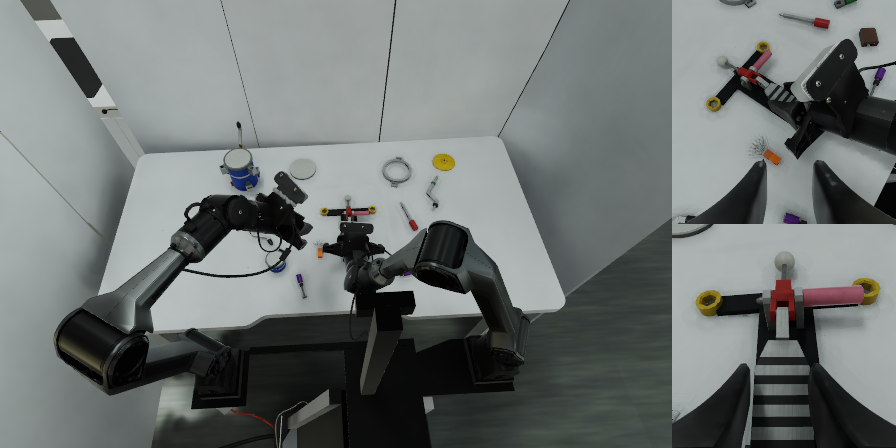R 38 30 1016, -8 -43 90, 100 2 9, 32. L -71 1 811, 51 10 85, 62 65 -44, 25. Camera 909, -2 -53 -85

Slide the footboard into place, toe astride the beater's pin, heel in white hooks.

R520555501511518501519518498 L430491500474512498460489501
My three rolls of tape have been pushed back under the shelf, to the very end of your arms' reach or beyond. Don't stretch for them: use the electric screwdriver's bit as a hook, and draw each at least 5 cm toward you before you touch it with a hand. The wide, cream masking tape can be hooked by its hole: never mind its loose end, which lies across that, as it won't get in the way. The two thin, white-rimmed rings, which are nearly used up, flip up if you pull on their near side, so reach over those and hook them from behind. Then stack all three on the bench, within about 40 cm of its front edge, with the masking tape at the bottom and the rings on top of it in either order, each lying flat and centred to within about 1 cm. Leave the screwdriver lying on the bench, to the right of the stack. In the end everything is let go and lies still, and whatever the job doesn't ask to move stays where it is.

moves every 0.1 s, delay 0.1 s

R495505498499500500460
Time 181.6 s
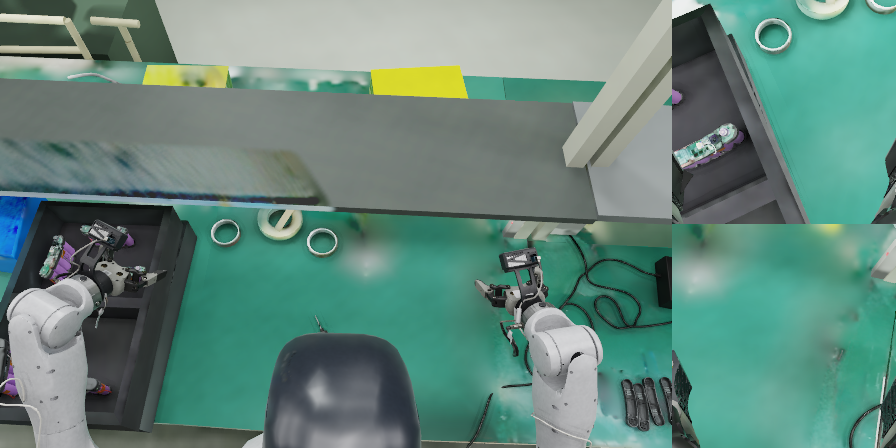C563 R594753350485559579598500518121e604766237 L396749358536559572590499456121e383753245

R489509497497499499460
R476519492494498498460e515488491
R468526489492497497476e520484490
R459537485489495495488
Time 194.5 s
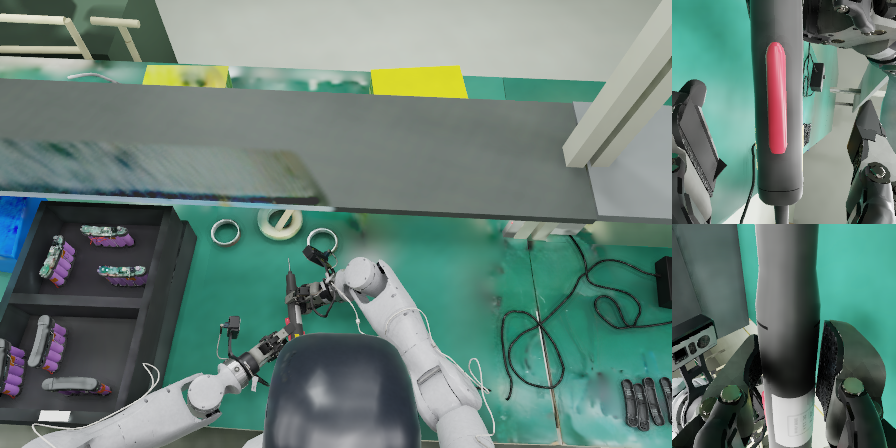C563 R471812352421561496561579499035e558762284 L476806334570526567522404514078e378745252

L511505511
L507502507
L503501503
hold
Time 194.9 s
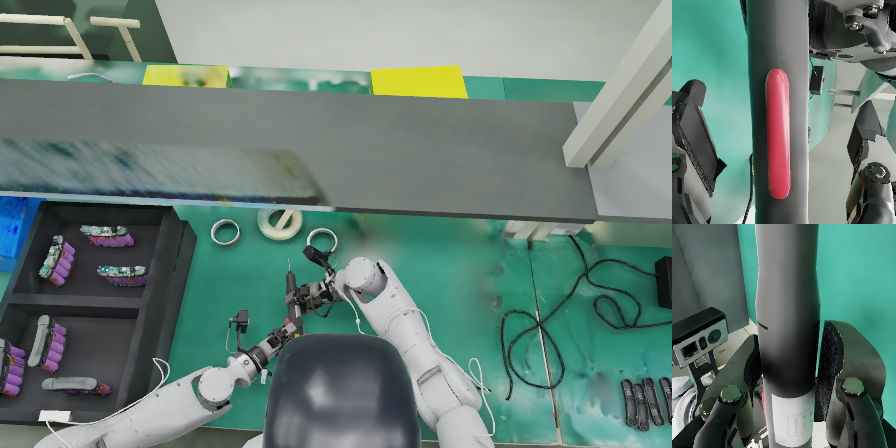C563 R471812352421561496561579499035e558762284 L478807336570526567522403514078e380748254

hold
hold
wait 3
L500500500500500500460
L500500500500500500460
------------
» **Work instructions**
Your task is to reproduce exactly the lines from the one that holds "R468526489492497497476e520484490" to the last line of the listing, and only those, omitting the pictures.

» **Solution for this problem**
R468526489492497497476e520484490
R459537485489495495488
Time 194.5 s
C563 R471812352421561496561579499035e558762284 L476806334570526567522404514078e378745252

L511505511
L507502507
L503501503
hold
Time 194.9 s
C563 R471812352421561496561579499035e558762284 L478807336570526567522403514078e380748254

hold
hold
wait 3
L500500500500500500460
L500500500500500500460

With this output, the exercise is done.